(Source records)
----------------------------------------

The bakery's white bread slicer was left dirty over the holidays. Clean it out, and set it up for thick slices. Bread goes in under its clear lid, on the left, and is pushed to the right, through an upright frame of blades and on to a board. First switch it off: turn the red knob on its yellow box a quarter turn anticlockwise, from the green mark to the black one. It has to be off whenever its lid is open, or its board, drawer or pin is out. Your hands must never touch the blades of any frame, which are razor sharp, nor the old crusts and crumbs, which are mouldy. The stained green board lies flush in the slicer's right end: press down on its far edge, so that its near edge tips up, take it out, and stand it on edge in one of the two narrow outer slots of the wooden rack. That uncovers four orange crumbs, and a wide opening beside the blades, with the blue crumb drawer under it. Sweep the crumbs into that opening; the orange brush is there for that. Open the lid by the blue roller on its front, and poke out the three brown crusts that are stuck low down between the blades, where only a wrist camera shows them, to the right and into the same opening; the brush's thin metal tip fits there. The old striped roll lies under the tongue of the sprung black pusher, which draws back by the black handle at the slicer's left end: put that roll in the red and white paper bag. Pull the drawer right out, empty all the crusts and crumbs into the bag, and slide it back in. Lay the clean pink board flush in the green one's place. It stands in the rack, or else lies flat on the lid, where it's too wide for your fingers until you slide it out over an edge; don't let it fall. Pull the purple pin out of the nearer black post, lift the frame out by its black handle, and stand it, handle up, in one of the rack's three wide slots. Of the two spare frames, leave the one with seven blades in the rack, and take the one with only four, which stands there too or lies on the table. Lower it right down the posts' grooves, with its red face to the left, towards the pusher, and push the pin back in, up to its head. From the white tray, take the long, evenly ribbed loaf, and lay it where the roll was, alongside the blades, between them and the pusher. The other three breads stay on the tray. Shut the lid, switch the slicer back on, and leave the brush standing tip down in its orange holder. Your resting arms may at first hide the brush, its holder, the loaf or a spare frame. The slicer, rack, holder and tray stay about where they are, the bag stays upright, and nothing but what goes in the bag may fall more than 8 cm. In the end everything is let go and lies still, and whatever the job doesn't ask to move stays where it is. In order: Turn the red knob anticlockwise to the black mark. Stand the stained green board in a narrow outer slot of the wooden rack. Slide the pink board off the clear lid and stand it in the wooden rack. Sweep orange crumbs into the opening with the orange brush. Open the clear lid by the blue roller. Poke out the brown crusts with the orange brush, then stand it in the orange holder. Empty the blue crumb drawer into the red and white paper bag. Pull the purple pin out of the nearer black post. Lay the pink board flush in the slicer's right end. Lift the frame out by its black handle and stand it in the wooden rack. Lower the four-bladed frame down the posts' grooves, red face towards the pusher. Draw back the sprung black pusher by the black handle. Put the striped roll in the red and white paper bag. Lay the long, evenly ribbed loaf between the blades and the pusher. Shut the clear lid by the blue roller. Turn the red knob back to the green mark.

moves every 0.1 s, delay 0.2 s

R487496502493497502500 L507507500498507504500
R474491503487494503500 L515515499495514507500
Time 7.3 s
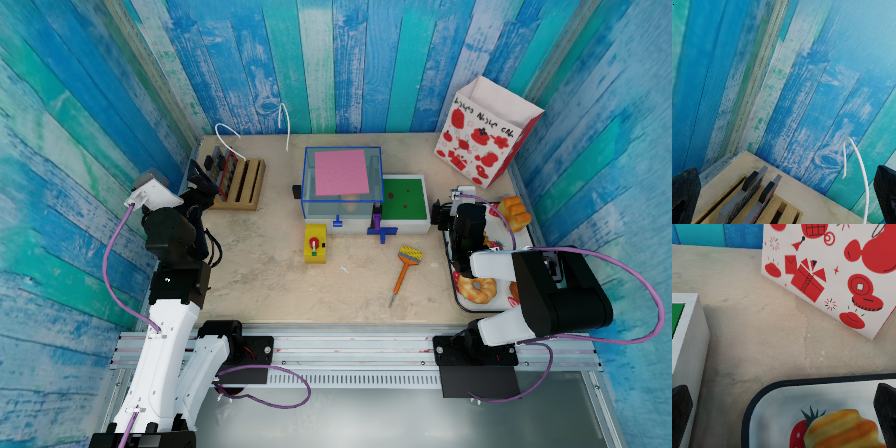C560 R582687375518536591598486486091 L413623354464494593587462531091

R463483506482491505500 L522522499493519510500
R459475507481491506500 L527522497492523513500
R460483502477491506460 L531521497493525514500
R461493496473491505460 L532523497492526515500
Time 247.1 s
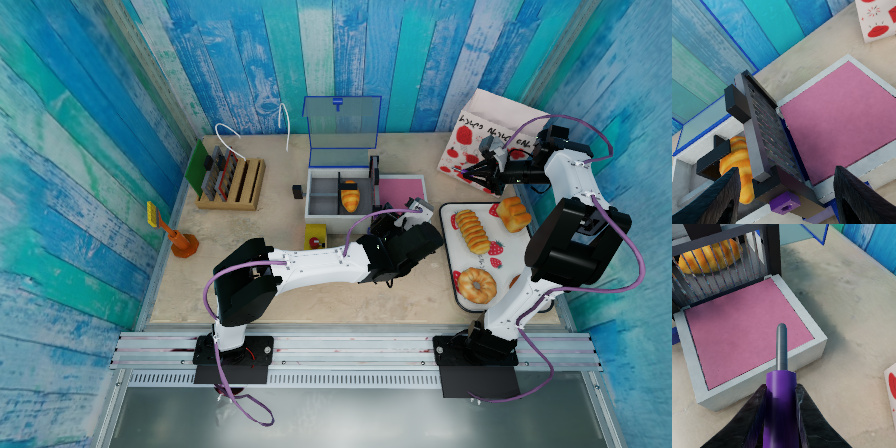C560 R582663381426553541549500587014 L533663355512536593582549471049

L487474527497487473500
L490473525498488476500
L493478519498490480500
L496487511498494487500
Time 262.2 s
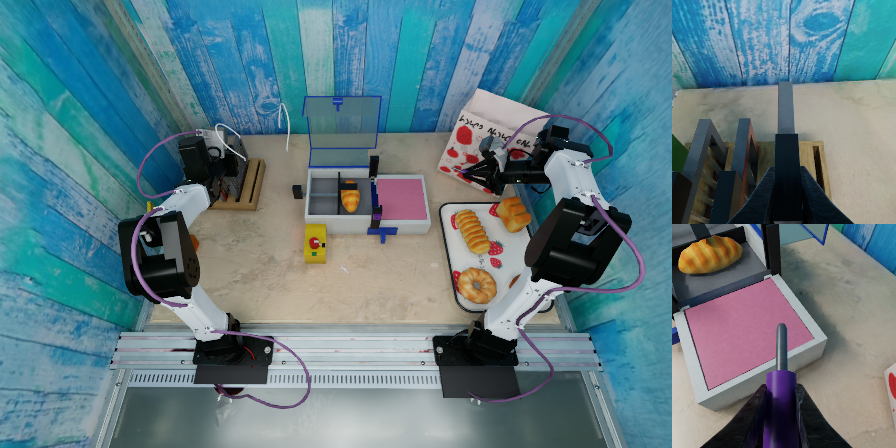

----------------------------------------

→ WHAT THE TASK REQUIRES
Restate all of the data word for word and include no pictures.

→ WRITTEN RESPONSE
The bakery's white bread slicer was left dirty over the holidays. Clean it out, and set it up for thick slices. Bread goes in under its clear lid, on the left, and is pushed to the right, through an upright frame of blades and on to a board. First switch it off: turn the red knob on its yellow box a quarter turn anticlockwise, from the green mark to the black one. It has to be off whenever its lid is open, or its board, drawer or pin is out. Your hands must never touch the blades of any frame, which are razor sharp, nor the old crusts and crumbs, which are mouldy. The stained green board lies flush in the slicer's right end: press down on its far edge, so that its near edge tips up, take it out, and stand it on edge in one of the two narrow outer slots of the wooden rack. That uncovers four orange crumbs, and a wide opening beside the blades, with the blue crumb drawer under it. Sweep the crumbs into that opening; the orange brush is there for that. Open the lid by the blue roller on its front, and poke out the three brown crusts that are stuck low down between the blades, where only a wrist camera shows them, to the right and into the same opening; the brush's thin metal tip fits there. The old striped roll lies under the tongue of the sprung black pusher, which draws back by the black handle at the slicer's left end: put that roll in the red and white paper bag. Pull the drawer right out, empty all the crusts and crumbs into the bag, and slide it back in. Lay the clean pink board flush in the green one's place. It stands in the rack, or else lies flat on the lid, where it's too wide for your fingers until you slide it out over an edge; don't let it fall. Pull the purple pin out of the nearer black post, lift the frame out by its black handle, and stand it, handle up, in one of the rack's three wide slots. Of the two spare frames, leave the one with seven blades in the rack, and take the one with only four, which stands there too or lies on the table. Lower it right down the posts' grooves, with its red face to the left, towards the pusher, and push the pin back in, up to its head. From the white tray, take the long, evenly ribbed loaf, and lay it where the roll was, alongside the blades, between them and the pusher. The other three breads stay on the tray. Shut the lid, switch the slicer back on, and leave the brush standing tip down in its orange holder. Your resting arms may at first hide the brush, its holder, the loaf or a spare frame. The slicer, rack, holder and tray stay about where they are, the bag stays upright, and nothing but what goes in the bag may fall more than 8 cm. In the end everything is let go and lies still, and whatever the job doesn't ask to move stays where it is. In order: Turn the red knob anticlockwise to the black mark. Stand the stained green board in a narrow outer slot of the wooden rack. Slide the pink board off the clear lid and stand it in the wooden rack. Sweep orange crumbs into the opening with the orange brush. Open the clear lid by the blue roller. Poke out the brown crusts with the orange brush, then stand it in the orange holder. Empty the blue crumb drawer into the red and white paper bag. Pull the purple pin out of the nearer black post. Lay the pink board flush in the slicer's right end. Lift the frame out by its black handle and stand it in the wooden rack. Lower the four-bladed frame down the posts' grooves, red face towards the pusher. Draw back the sprung black pusher by the black handle. Put the striped roll in the red and white paper bag. Lay the long, evenly ribbed loaf between the blades and the pusher. Shut the clear lid by the blue roller. Turn the red knob back to the green mark.

moves every 0.1 s, delay 0.2 s

R487496502493497502500 L507507500498507504500
R474491503487494503500 L515515499495514507500
Time 7.3 s
C560 R582687375518536591598486486091 L413623354464494593587462531091

R463483506482491505500 L522522499493519510500
R459475507481491506500 L527522497492523513500
R460483502477491506460 L531521497493525514500
R461493496473491505460 L532523497492526515500
Time 247.1 s
C560 R582663381426553541549500587014 L533663355512536593582549471049

L487474527497487473500
L490473525498488476500
L493478519498490480500
L496487511498494487500
Time 262.2 s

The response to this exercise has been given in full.